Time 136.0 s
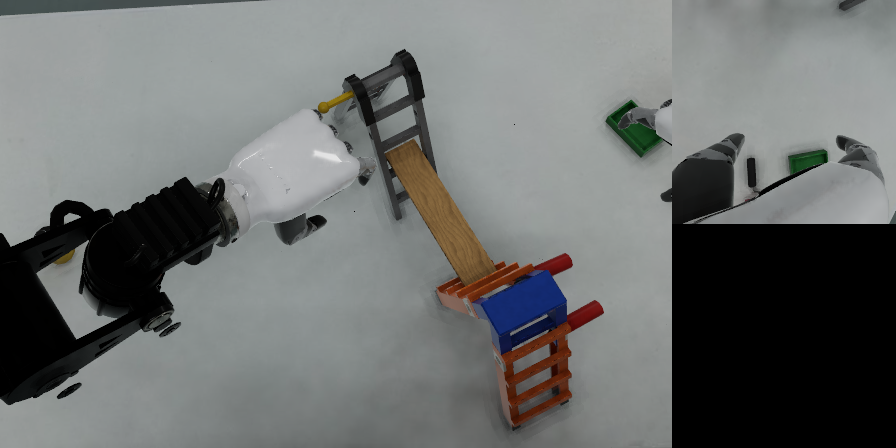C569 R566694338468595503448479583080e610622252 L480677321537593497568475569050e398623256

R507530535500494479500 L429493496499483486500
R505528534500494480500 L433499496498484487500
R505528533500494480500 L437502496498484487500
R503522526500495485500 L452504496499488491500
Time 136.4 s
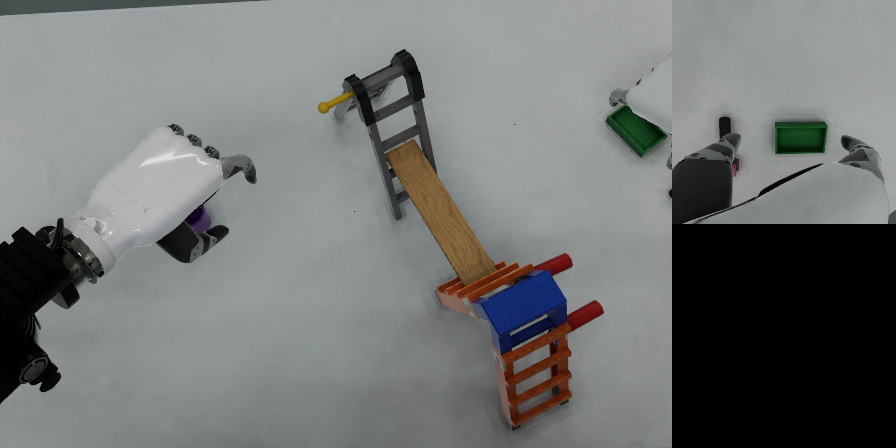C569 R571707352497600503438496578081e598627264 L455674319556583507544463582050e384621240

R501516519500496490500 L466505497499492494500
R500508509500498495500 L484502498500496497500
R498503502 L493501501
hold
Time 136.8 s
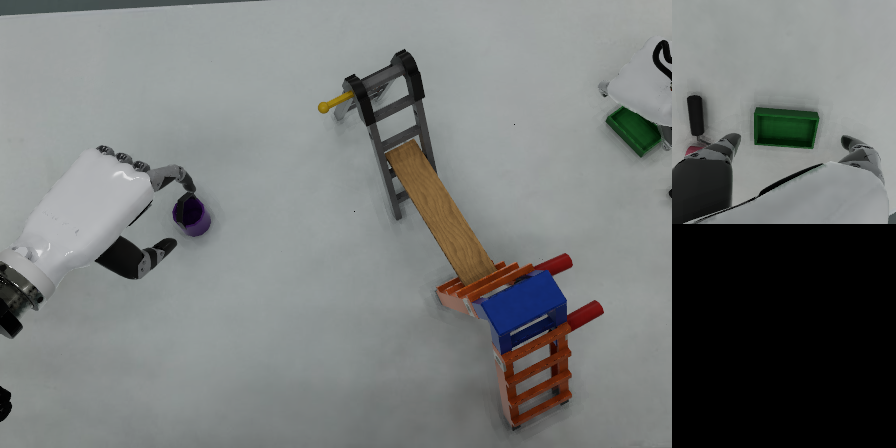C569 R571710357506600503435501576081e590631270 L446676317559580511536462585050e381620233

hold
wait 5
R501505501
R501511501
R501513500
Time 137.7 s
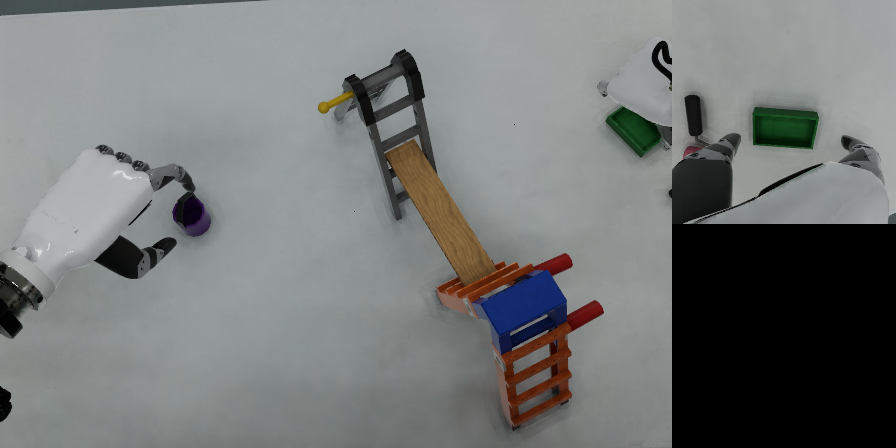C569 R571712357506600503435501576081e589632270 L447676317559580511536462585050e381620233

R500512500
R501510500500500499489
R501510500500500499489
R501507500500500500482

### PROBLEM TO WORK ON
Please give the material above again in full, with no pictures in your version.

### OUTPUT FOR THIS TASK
Time 136.0 s
C569 R566694338468595503448479583080e610622252 L480677321537593497568475569050e398623256

R507530535500494479500 L429493496499483486500
R505528534500494480500 L433499496498484487500
R505528533500494480500 L437502496498484487500
R503522526500495485500 L452504496499488491500
Time 136.4 s
C569 R571707352497600503438496578081e598627264 L455674319556583507544463582050e384621240

R501516519500496490500 L466505497499492494500
R500508509500498495500 L484502498500496497500
R498503502 L493501501
hold
Time 136.8 s
C569 R571710357506600503435501576081e590631270 L446676317559580511536462585050e381620233

hold
wait 5
R501505501
R501511501
R501513500
Time 137.7 s
C569 R571712357506600503435501576081e589632270 L447676317559580511536462585050e381620233

R500512500
R501510500500500499489
R501510500500500499489
R501507500500500500482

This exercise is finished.